Community Investigation

AISOTH Presale Exploit: How an Attacker Turned $0 Into $30,000 in a Single Transaction

REPORT
REPORT

June 10, 2026

Most people imagine a crypto hack involving stolen private keys, phishing campaigns, or sophisticated smart contract vulnerabilities.

The AISOTH exploit was none of those.

The attacker needed no special permissions, no compromised keys, and no hidden backdoor.

Instead, they used only public functions available to every user and extracted over $30,000 in profit from a single atomic transaction.

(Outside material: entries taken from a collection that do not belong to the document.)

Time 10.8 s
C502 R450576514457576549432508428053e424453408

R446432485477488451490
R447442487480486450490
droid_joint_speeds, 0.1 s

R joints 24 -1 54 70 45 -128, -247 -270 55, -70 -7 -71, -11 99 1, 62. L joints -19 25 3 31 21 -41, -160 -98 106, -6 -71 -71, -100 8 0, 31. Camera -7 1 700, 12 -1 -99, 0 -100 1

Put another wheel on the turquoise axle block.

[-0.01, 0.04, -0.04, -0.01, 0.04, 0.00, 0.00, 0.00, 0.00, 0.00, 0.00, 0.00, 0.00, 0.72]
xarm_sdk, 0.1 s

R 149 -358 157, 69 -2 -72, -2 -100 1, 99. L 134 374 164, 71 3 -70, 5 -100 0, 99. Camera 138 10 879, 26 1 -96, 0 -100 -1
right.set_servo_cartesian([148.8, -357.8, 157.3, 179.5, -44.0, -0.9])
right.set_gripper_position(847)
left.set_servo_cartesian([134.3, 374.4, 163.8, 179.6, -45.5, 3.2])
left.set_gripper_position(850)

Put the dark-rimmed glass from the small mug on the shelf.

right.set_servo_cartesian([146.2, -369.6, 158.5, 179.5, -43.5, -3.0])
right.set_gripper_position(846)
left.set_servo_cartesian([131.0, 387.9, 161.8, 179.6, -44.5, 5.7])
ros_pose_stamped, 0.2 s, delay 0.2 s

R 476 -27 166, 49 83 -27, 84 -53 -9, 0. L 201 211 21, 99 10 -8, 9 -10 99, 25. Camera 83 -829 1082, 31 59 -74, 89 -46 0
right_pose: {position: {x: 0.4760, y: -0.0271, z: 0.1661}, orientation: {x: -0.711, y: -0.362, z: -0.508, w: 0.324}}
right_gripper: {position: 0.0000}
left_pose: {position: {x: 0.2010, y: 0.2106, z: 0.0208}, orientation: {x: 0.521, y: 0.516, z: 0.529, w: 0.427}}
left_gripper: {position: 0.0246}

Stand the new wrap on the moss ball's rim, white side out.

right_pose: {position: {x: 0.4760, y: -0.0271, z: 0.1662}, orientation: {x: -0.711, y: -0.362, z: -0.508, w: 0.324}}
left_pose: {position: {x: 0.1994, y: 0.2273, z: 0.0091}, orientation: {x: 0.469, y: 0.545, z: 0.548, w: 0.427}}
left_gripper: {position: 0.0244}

Even more surprisingly, five days later, the funds remain untouched in the attacker’s wallet.

This is the story of how a seemingly harmless presale design turned into a risk-free arbitrage opportunity.

Executive Summary

Chain: BNB Smart Chain

Loss: $30,314.76

Attack Type: Presale Instant Claim Exploit

Capital Required: $0 (Flash Loan Funded)

Transactions Required: 1

Special Permissions: None

Current Status:

Funds remain in attacker’s wallet

Unlike most DeFi exploits, the attacker did not break the protocol.

The protocol behaved exactly as designed.

That design was the problem.

The Critical Mistake

AISOTH operated a standard presale model.

Users would:

  1. Buy tokens during presale
  2. Wait for the claim period
  3. Claim their tokens later

At least, that was the intended flow.

The vulnerability existed because the protocol never actually enforced the waiting period.

The contract checked only one thing:

“Has this address purchased tokens?”

It never checked:

“When were those tokens purchased?”

As a result, anyone could:

Buy → Claim → Sell

all within the same transaction.

That single missing condition created a completely risk-free arbitrage opportunity.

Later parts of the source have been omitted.